Is Market Risk Systematic or Unsystematic?

Posted Aug 16, 2022


Risk is an unavoidable aspect of every investment. There are many different kinds of risk, from rising interest rates to liquidity to regulatory and operational risk. 

 These risk factors are broadly defined in two categories: systematic and unsystematic risk. In this article we’ll take a look at each and answer the question of which bucket market risk falls under. 

Defining Unsystematic Risk

Unsystematic risk factors are circumstances that remain under investor control regardless of broader economic movements. It’s sometimes called diversifiable risk because investors can take a number of steps to diversify their investment portfolios in an attempt to manage unsystematic risk factors.  

Here are a few of the main unsystematic risk factors that investors can attempt to manage: 

  • Liquidity risk. Companies that cannot meet short-term debt servicing requirements face liquidity risk. 
  • Financial risk. Companies that are highly leveraged have a higher degree of financial risk than companies that have less debt. 
  • Business risk. This is a bit of a catch-all phrase for various factors that could adversely affect or disrupt a company’s business model and operations. Think of the way online shopping has cannibalized brick-and-mortar retail, or how Amazon transformed the way books are published, purchased, and read. The push toward electric vehicles likely will have the same transformative effect on the automotive industry, just as ride-sharing companies were a death knell for the taxicab industry. 

These risk factors aren’t part of the wider market or all industry, despite the fact that disruptive technologies can affect huge swaths of a particular industry. A final key point is that investors can attempt to manage these risk factors – unlike systematic risk. 

Defining Systematic Risk?

Systematic risk encompasses a wide range of economic, political, sociological, and similar factors that are completely outside of investor control. The 2022 Federal Reserve interest rate hikes, which significantly increased the cost of debt, are a perfect example. No matter how well-positioned and diversified your portfolio is, those interest rate hikes could negatively affect your position. 
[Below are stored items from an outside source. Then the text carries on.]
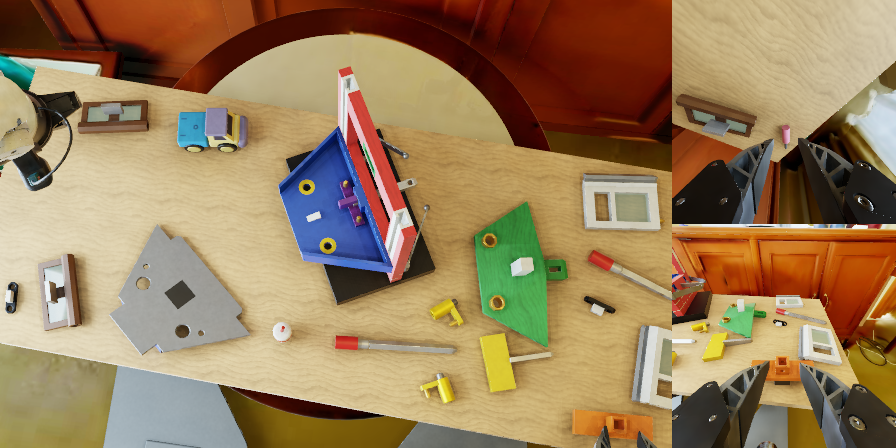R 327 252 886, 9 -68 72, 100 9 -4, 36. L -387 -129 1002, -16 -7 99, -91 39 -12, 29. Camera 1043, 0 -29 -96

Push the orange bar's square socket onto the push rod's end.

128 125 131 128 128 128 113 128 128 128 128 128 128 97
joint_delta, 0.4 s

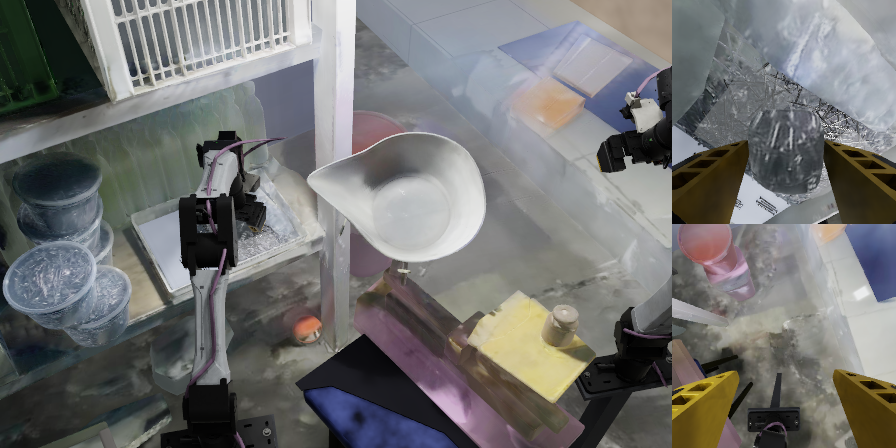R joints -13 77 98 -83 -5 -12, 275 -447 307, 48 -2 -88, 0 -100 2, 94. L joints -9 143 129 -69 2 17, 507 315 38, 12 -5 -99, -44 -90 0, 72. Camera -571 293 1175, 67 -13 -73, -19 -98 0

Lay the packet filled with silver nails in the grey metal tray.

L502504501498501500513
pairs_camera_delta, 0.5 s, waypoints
Although you can’t directly manage systematic risk factors, there are ways you can attempt to manage them simply by being aware of their potential impact on your portfolio. Here are three common systematic risk factors: 

  • Interest rate risk. Investors and developers are highly tuned to interest rate risk with two large interest rate hikes by the Federal Reserve and more projected before the end of 2022. Interest rate risk signifies the additional risk posed by the changes or increases in interest rates. 
  • Equity risk. Equity risk results from changes in the price of your stock investments.  
  • Inflation risk. Rising inflation can weaken the strength of your investment dollars – that’s why it’s also called purchasing power risk.  
  • Reinvestment risk. When market interest rates decrease after you have received income from your investments, you aren’t able to reinvest that capital with a comparable rate of return.  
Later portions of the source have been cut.